The Chigago Boyz have also been discussing that Lancet article:

(Hat tip to James Rummel of Hell in a Handbasket.)

Shannon Love's posts and the comments to them engage with this post by Daniel of Crooked Timber and its comments. Later on Chris Bertram, also of Crooked Timber, posted this follow up about the morality of air strikes, also attended by comments from Shannon Love and others.

ANNOYED BY COMPUTER STUPIDITY UPDATE: I tried to sumbit a comment to Ginny's Chicago Boyz post but it was rejected by the system due to "questionable content." I am mystified. Perhaps the program automatically rejects various WWII keywords as likely to degrade debate. Anyway, I'll assuage my frustration by posting my comment here:

An anonymous commenter says (in reply to John F): "the real issue is the capacity of modern warfare bombs, which is many, many, maby times the capacity of WWII bombs."

Well, no. While it's of course true that we can now build bigger bombs than those used at Hiroshima and Nagasaki, they haven't been used.

The defining difference between the bombs actually used in Iraq and WWII bombs is that modern technology can deliver bombs/missiles much more accurately.

So, as John F says, one would expect fewer unintended victims.






Monday, November 01, 2004
 
Need some perspective? Perhaps you should spend some time talking to a non-human.


 
Tim Lambert has sent me his response to Tim Worstall's response to that Lancet article.

From what I know of the two I am much more inclined towards the Worstall view of the world than the Lambert one. But in the interest of a detailed and highly educated debate about statistics that will almost certainly not include me as a participant, there they both are.

UPDATE: More from Ragout, concentrating on Beth Osborne Daponte, the demographer Fred Kaplan of Slate spoke to.

ANOTHER UPDATE: Tim Worstall says he was wrong and Tim Lambert was right. I still love you, Tim! Thank you, Other Tim!

Time for my totally unscientific bit. I stand by my prediction that the study will be withdrawn or corrected. I don't know much about statistics* but I know something about history, military history in particular. A hundred thousand is just way too high. That's big war stuff and this is a little war.

I do not, of course, expect anyone on this earth to believe the Lancet study must be wrong because Natalie's gut feeling says so. (Or because Natalie's husband, the War Studies Guy, says so too.) For all that, my argument is not as irrational as it first appears. There are many fields - ironically, medicine among them - where even world experts intuit first and back it up afterwards. A "nose", antique dealers call it.

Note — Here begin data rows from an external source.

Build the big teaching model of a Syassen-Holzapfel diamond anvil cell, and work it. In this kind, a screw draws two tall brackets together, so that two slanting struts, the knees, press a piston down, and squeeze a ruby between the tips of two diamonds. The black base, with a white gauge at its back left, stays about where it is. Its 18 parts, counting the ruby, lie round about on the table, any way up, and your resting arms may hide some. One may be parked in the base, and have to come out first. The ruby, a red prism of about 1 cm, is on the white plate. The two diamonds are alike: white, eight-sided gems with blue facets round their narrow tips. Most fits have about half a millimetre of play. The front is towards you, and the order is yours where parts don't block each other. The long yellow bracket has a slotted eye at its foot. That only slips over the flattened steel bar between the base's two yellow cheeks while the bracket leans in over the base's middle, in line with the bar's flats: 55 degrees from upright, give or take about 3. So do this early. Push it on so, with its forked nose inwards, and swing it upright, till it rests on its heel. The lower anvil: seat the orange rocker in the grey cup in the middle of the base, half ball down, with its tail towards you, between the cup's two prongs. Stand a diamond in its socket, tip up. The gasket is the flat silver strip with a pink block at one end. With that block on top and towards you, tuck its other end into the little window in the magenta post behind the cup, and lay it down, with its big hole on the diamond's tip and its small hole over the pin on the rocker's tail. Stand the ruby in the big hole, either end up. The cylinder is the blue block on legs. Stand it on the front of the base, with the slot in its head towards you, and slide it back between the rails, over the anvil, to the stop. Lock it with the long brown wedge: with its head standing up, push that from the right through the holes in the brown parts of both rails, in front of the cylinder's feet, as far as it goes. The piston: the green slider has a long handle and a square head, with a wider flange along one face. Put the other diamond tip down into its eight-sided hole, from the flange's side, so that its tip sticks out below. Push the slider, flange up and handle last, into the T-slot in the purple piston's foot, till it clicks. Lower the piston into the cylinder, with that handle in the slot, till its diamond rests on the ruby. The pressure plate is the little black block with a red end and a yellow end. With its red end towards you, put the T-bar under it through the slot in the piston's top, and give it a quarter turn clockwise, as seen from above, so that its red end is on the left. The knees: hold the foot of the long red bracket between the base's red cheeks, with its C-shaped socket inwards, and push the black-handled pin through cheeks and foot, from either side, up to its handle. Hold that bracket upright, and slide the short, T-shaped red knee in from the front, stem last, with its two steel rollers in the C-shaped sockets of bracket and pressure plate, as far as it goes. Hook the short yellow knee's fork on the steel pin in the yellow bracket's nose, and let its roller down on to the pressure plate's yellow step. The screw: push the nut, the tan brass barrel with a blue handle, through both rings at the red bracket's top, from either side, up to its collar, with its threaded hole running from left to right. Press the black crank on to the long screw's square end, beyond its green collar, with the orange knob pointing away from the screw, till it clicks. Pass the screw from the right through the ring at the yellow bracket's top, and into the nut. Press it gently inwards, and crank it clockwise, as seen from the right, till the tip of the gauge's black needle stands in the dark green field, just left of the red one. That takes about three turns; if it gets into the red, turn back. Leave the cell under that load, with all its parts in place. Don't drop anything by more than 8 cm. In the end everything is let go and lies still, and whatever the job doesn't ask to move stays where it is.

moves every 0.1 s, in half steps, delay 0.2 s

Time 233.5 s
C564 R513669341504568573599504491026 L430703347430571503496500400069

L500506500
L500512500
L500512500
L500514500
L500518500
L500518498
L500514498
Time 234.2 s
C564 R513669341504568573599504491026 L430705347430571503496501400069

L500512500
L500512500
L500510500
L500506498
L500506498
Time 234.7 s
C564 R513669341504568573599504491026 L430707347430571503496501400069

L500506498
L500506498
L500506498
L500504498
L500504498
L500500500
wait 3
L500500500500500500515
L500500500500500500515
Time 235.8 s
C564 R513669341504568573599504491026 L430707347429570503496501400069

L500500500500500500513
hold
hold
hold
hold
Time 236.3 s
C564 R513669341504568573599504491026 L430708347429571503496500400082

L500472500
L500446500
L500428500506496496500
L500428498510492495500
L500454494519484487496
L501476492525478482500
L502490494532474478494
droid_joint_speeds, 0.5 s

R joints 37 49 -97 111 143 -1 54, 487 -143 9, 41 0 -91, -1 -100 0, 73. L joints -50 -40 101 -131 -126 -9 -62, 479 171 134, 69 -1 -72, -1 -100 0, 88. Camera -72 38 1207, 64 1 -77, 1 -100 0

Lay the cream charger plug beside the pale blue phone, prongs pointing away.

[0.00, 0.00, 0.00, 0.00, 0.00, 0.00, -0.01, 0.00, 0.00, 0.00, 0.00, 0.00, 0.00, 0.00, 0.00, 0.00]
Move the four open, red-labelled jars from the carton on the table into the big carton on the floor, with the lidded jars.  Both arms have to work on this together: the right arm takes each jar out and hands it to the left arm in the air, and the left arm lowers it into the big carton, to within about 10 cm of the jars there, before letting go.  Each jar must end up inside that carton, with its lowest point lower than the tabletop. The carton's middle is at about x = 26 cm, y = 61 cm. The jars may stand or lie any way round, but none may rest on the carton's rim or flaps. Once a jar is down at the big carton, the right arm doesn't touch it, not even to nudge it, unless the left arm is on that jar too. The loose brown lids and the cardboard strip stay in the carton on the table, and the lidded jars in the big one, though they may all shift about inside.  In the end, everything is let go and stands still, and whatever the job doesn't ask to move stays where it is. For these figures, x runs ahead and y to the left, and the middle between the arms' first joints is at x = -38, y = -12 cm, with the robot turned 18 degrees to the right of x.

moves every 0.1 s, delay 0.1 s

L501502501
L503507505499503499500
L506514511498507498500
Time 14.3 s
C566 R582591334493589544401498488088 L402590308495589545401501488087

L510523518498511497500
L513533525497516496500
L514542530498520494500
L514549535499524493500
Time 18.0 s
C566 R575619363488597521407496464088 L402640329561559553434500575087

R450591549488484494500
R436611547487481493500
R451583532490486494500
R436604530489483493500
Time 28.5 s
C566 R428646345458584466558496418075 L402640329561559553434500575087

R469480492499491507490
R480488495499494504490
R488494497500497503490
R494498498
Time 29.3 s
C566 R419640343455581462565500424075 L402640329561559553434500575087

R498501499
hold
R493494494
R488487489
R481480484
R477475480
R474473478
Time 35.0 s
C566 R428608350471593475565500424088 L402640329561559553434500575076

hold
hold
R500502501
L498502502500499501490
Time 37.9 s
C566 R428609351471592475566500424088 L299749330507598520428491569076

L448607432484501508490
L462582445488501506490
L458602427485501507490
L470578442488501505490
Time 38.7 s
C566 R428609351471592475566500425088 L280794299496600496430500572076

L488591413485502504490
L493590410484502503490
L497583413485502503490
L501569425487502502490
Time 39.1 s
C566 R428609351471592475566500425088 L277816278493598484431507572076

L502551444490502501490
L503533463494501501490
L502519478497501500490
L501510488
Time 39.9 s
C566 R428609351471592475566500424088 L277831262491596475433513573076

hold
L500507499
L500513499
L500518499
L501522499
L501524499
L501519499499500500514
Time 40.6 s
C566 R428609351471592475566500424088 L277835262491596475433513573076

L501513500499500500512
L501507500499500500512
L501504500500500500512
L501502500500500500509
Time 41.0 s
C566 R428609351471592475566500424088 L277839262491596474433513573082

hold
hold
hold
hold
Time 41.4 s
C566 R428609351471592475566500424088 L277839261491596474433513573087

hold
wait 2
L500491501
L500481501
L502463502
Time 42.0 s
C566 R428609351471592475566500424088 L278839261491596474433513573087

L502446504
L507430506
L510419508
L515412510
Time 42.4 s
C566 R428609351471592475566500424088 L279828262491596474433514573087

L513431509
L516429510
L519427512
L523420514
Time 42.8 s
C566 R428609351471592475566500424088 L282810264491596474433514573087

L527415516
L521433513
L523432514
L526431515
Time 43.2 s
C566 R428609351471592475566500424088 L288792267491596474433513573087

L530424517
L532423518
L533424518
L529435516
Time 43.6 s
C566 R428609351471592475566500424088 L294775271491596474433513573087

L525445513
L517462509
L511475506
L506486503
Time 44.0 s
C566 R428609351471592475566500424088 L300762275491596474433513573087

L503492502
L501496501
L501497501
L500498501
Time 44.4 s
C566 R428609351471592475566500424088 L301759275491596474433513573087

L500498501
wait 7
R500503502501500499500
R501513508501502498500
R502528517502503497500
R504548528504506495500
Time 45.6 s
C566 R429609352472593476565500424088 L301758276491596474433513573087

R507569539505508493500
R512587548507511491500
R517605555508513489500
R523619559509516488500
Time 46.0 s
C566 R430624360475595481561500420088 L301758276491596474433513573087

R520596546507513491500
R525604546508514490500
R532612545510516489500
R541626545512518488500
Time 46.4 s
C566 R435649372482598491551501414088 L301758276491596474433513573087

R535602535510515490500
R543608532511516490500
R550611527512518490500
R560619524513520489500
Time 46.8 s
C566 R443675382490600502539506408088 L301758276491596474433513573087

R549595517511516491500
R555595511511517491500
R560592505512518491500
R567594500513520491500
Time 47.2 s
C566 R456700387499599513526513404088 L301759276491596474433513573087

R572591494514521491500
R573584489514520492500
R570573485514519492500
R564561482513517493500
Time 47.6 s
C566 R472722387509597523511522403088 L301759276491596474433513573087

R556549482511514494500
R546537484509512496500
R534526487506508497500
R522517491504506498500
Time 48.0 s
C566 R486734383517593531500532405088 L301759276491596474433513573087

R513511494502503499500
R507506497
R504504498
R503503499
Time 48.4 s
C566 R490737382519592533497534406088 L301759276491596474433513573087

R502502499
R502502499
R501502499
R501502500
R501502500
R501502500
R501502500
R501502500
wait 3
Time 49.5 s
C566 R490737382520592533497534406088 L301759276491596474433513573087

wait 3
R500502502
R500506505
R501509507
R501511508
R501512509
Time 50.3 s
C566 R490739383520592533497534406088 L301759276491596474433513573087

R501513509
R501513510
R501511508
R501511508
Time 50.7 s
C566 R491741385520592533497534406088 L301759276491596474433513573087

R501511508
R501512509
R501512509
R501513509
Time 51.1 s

*Here's an odd thought, not intended to be contentious. I have A-Levels in Mathematics and Further Mathematics and also did some statistics as part of a degree in Physics. Hence I probably do know more statistics than 99% of the population. But I still say "I don't know much about statistics" and mean it. Complicated world out there.



 
Just read Joyce Lee Malcolm.
Legislation in Oklahoma which allowed the home-owner to use force no matter how slight the threat has reduced burglary by nearly half since it was passed 15 years ago. What British police condemn as "vigilante" behaviour has produced an American burglary rate less than half the English rate. And, while 53 per cent of English burglaries occur when someone is at home, only 13 per cent do in America, where burglars admit to fearing armed home-owners more than the police. Violent crime in the US is at a 30-year low.

Whatever became of the Englishman's castle? He did not lose the right and means to protect himself at once. It was teased away over the course of some 80 years by governments claiming to be fighting crime, but actually fearful of revolution and disorder. When the policy began, crime was rare. For almost 500 years, until 1954, England and Wales enjoyed a declining rate of violent crime. In the last years of the 19th century, when there were no restrictions on guns, there was just one handgun homicide a year in a population of 30 million people. In 1904 there were only four armed robberies in London, then the largest city in the world.